The Deh Cho First Nation wants to link approval to ownership of mineral rights still subject to an existing land claim. The Canadian government also has rejected their claim to collect property taxes from the pipeline.
Further complicating matters, Northwest Territories is pursuing its decades-old bid to collect its own resource royalties rather than have them transferred through the federal government, and to gain greater control over resource development. The federal government has offered C$500 million in socio-economic funds to aboriginal communities along the planned pipeline route, but its allocation to aboriginal communities is still undefined. It will take a lot of work to remove the 1977 moratorium.
A second and much larger pipeline could deliver natural-gas supplies first, if a deal is not reached on the Mackenzie pipeline soon.

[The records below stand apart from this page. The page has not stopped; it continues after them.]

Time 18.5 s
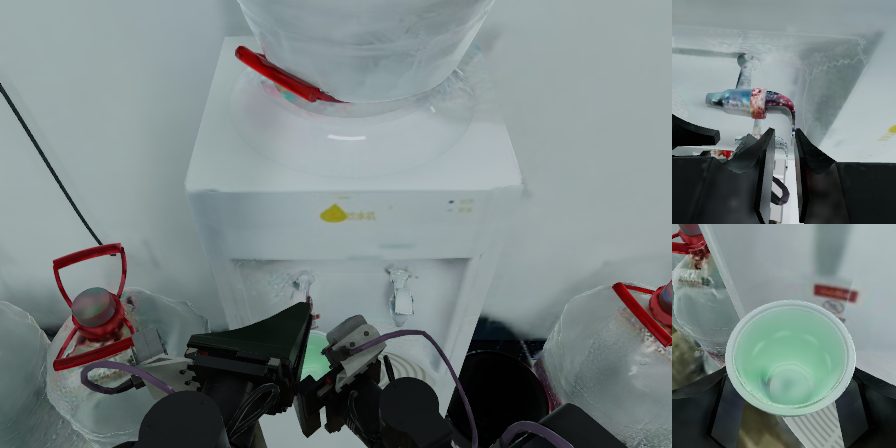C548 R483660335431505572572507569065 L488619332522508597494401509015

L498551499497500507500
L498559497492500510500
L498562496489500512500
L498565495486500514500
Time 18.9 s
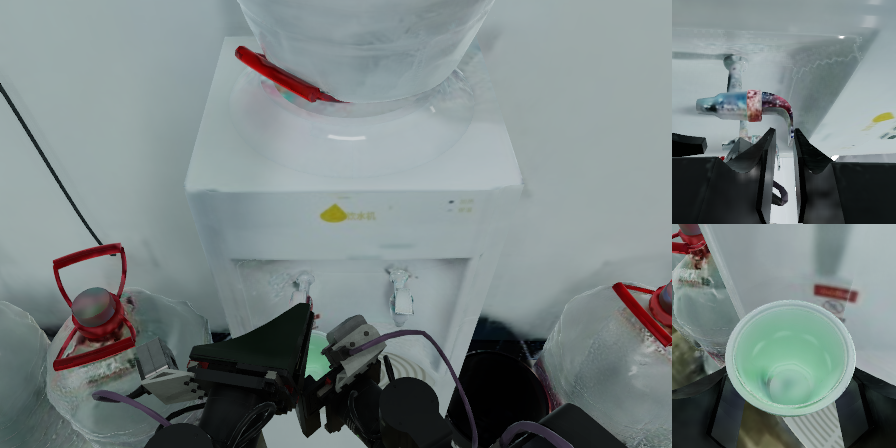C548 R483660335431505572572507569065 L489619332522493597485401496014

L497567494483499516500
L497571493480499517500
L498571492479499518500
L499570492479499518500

Completion of the Alaskan natural-gas pipeline project could potentially supply 4.5 Bcf/d. It would be a mammoth project, with an estimated price tag in the $20 billion range. To achieve financing, the sponsors received in October 2004 government support in the form of loan guarantees and tax incentives. The Energy Policy Act of 2005 gave no support to this pipeline project. However, it does state that the Federal Energy Regulatory Commission is responsible for any future studies to be carried out for this project (in the United States), rate design, and impact on the environment. The current agreement before the legislature for approval involves the state of Alaska converting its royalty interest in gas production into a 20 percent equity interest in the pipeline, with linkage to a new 20 percent tax rate on oil production and a 20 percent credit rate on exploration and production spending.

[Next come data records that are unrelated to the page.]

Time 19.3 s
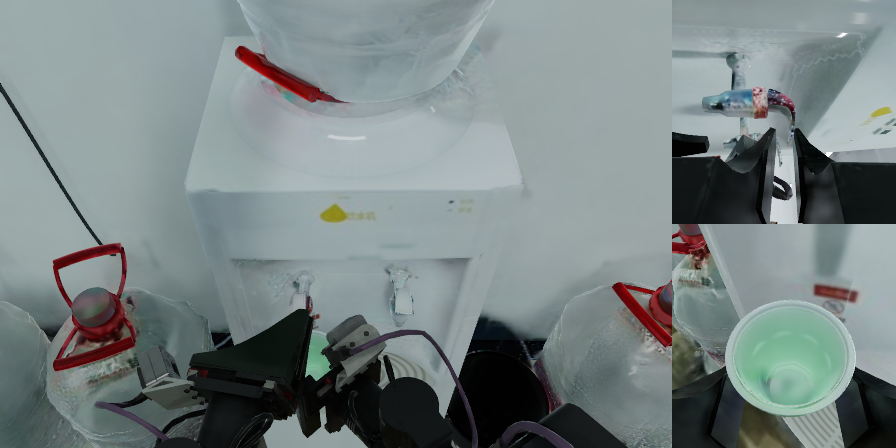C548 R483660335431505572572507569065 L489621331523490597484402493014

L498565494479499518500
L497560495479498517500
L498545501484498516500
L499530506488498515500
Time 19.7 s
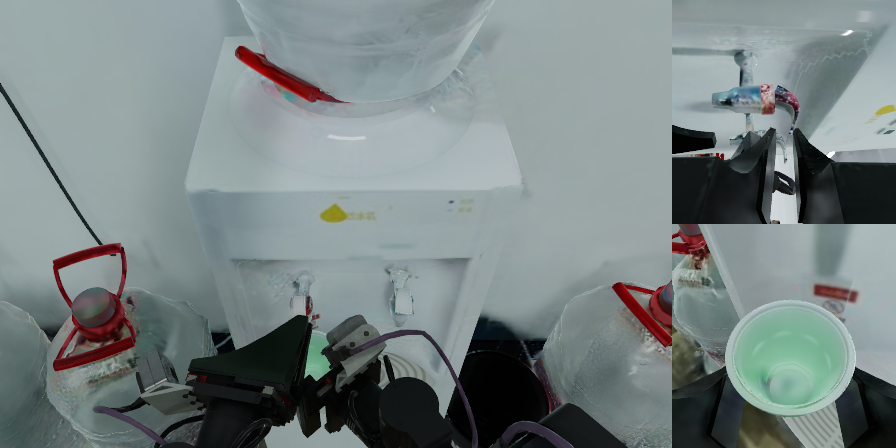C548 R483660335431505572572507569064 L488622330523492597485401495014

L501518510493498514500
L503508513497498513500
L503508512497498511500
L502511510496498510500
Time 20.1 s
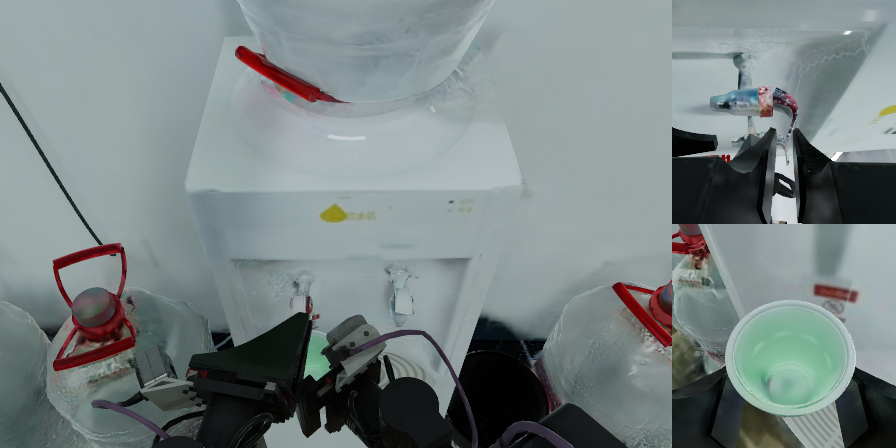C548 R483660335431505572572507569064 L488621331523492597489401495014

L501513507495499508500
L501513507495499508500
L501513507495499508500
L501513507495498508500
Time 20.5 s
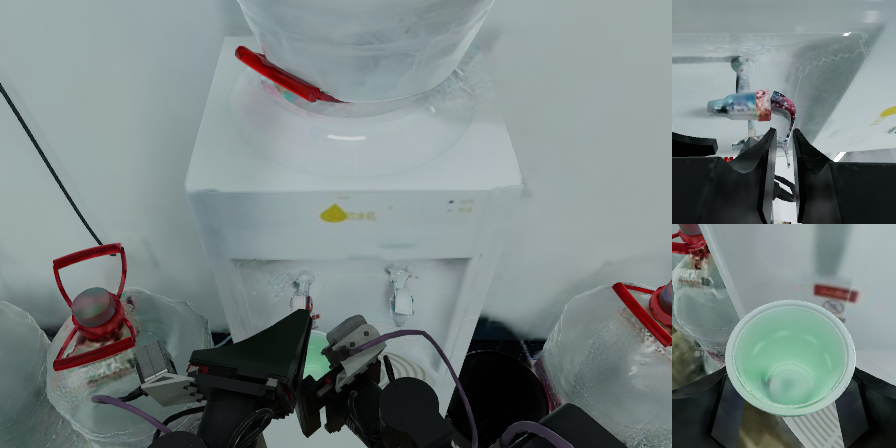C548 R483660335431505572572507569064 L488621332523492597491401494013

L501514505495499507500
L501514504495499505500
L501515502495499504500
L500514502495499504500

The online date also could be affected by progress on the Mackenzie pipeline project, and the timing of incremental LNG regasification capacity, as well as its total marginal cost upstream of the takeaway pipelines. Currently, the estimates and projections for the LNG are that it would come in at a lower total into pipeline cost than the Alaskan gas delivered to either AECO or Joliet, and that LNG (including liquefaction capacity) has a shorter construction period than the 8 to 10 years estimated for the Alaskan pipeline. Also, controversy surrounds future producer access to the pipeline, other than the key sponsors (BP, ConocoPhillips, and Exxon/Mobil) who will build the Canadian portion of the system (TransCanada or Enbridge) and intra-Alaskan shipments using lateral lines. Also, in February 2006, the governor of Alaska introduced a bill affecting the fiscal rules for the three major sponsors of this project.

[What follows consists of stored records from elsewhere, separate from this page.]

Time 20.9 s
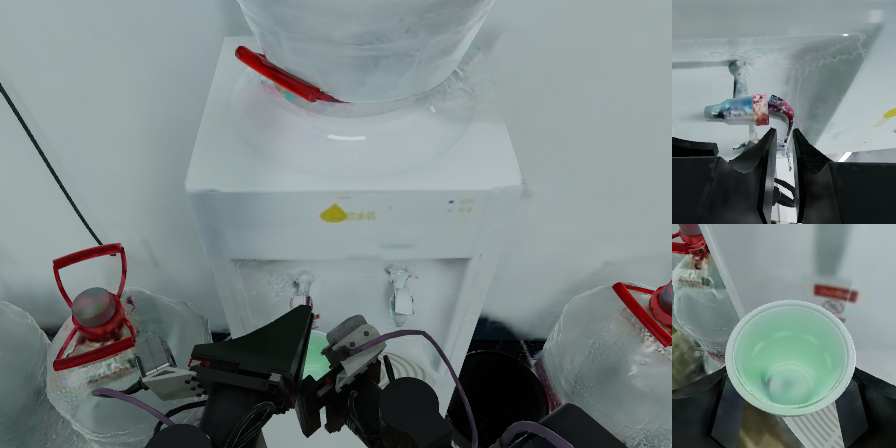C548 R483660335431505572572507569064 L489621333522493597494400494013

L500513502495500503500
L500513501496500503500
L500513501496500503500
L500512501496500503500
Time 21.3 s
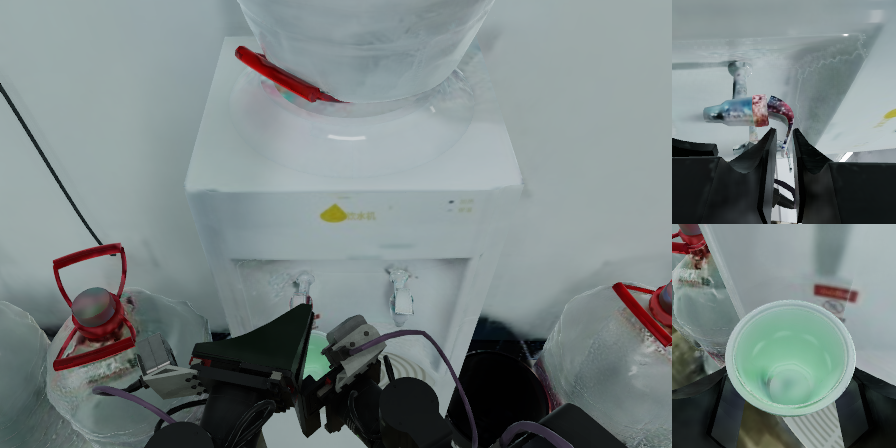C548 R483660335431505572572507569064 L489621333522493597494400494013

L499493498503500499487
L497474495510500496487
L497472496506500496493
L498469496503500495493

The bill would replace the state’s production-based tax on oil with a tax tied to producer profits. Producers would pay a 20 percent tax rate and receive a 20 percent tradable tax credit. Tax revenues would be lower when initial capital investments would be made and, consequently, higher as production increases. Once the oil tax changes are approved, the governor, in a separate bill, would ask legislators to approve of the new oil tax terms to be incorporated into a gas pipeline project during a special session to be called for this spring or early summer if the tax bill is passed. The sponsors are encouraged to see that the fiscal aspects of the project, and their long-term stability are moving in a positive direction.
Only time will tell if either arctic pipeline gets built and how they compete with each other at their final delivery points, and with LNG. And LNG developers have their own set of issues: competition for liquefaction capacity, NIMBYism, and contracting. But for better or worse, the industry has staked its future on gas supplies from more exotic sources than in the past.